There are social consequences which must be addressed but there are also some lessons for individuals to learn about their financial situation and the best way to solve their problems. It may not be easy and there are likely to be sacrifices along the way.

Credit Cards

One of the first things that everyone should do is to use a credit card only for convenience. The balance at the end of each month should be paid off in full with realistic loans website. The interest rate paid on outstanding balances is extremely high. There is ‘cheaper money’ and anyone with core debt on a credit card should find a cheap way to borrow and pay it off. If they feel they cannot discipline themselves to use the card properly in the future they should cut it in half without actually closing the account. Ironically that can affect a person’s all important credit score.
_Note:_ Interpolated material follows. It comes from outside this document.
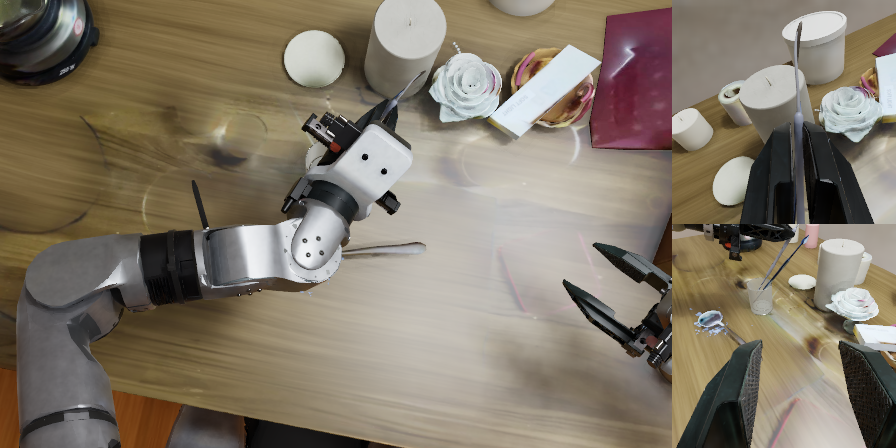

While everyone wants to spend when they start to earn regular income people with significant debt should resist; even pretend they still need to live like a student, relatively economically. A car must be regarded as a luxury and there will be little scope for expensive rental accommodation.

It is important to get rid of serious debt as soon as possible. There is plenty of advice around about the best ways to do it. There is nothing wrong in being a good listener. Anyone who has successfully graduated will have learnt how to gather information and make judgments on the best alternatives. It is something that they can do in their lives from the early days. The more graduates currently in serious debt that do that the more likely it is that recent graduates embarking on careers that can contribute to the national economy will perform effectively.